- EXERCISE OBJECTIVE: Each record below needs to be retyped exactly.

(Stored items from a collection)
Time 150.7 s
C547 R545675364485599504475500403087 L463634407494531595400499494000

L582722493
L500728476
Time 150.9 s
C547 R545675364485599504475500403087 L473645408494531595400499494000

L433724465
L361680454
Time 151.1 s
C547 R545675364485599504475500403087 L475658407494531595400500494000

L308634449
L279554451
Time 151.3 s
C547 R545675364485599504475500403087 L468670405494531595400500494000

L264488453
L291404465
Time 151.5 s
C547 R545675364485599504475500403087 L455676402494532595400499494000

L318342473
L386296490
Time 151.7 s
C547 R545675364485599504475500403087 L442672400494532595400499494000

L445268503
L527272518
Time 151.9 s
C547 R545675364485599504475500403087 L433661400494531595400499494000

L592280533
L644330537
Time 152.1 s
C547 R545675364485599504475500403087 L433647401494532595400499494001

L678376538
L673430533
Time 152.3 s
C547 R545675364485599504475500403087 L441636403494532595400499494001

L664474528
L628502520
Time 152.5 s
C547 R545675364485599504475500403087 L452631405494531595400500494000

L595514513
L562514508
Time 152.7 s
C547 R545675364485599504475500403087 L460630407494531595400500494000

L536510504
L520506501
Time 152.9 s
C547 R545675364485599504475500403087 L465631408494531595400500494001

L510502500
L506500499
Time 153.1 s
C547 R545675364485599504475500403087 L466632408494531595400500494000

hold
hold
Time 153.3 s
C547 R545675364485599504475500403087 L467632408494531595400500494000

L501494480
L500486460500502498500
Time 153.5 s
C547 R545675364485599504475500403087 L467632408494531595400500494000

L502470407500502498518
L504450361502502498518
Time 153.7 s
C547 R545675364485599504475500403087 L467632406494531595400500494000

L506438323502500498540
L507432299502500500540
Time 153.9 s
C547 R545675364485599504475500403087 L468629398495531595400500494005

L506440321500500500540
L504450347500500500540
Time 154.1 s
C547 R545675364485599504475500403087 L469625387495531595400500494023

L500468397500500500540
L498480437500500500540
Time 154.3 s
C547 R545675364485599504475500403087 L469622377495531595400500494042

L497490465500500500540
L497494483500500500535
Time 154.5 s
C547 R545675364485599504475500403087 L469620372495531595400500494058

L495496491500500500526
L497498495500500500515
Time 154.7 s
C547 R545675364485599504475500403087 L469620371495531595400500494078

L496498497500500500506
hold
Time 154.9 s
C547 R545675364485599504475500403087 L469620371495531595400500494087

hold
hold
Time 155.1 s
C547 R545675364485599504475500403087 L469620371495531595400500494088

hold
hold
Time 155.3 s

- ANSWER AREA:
Time 150.7 s
C547 R545675364485599504475500403087 L463634407494531595400499494000

L582722493
L500728476
Time 150.9 s
C547 R545675364485599504475500403087 L473645408494531595400499494000

L433724465
L361680454
Time 151.1 s
C547 R545675364485599504475500403087 L475658407494531595400500494000

L308634449
L279554451
Time 151.3 s
C547 R545675364485599504475500403087 L468670405494531595400500494000

L264488453
L291404465
Time 151.5 s
C547 R545675364485599504475500403087 L455676402494532595400499494000

L318342473
L386296490
Time 151.7 s
C547 R545675364485599504475500403087 L442672400494532595400499494000

L445268503
L527272518
Time 151.9 s
C547 R545675364485599504475500403087 L433661400494531595400499494000

L592280533
L644330537
Time 152.1 s
C547 R545675364485599504475500403087 L433647401494532595400499494001

L678376538
L673430533
Time 152.3 s
C547 R545675364485599504475500403087 L441636403494532595400499494001

L664474528
L628502520
Time 152.5 s
C547 R545675364485599504475500403087 L452631405494531595400500494000

L595514513
L562514508
Time 152.7 s
C547 R545675364485599504475500403087 L460630407494531595400500494000

L536510504
L520506501
Time 152.9 s
C547 R545675364485599504475500403087 L465631408494531595400500494001

L510502500
L506500499
Time 153.1 s
C547 R545675364485599504475500403087 L466632408494531595400500494000

hold
hold
Time 153.3 s
C547 R545675364485599504475500403087 L467632408494531595400500494000

L501494480
L500486460500502498500
Time 153.5 s
C547 R545675364485599504475500403087 L467632408494531595400500494000

L502470407500502498518
L504450361502502498518
Time 153.7 s
C547 R545675364485599504475500403087 L467632406494531595400500494000

L506438323502500498540
L507432299502500500540
Time 153.9 s
C547 R545675364485599504475500403087 L468629398495531595400500494005

L506440321500500500540
L504450347500500500540
Time 154.1 s
C547 R545675364485599504475500403087 L469625387495531595400500494023

L500468397500500500540
L498480437500500500540
Time 154.3 s
C547 R545675364485599504475500403087 L469622377495531595400500494042

L497490465500500500540
L497494483500500500535
Time 154.5 s
C547 R545675364485599504475500403087 L469620372495531595400500494058

L495496491500500500526
L497498495500500500515
Time 154.7 s
C547 R545675364485599504475500403087 L469620371495531595400500494078

L496498497500500500506
hold
Time 154.9 s
C547 R545675364485599504475500403087 L469620371495531595400500494087

hold
hold
Time 155.1 s
C547 R545675364485599504475500403087 L469620371495531595400500494088

hold
hold
Time 155.3 s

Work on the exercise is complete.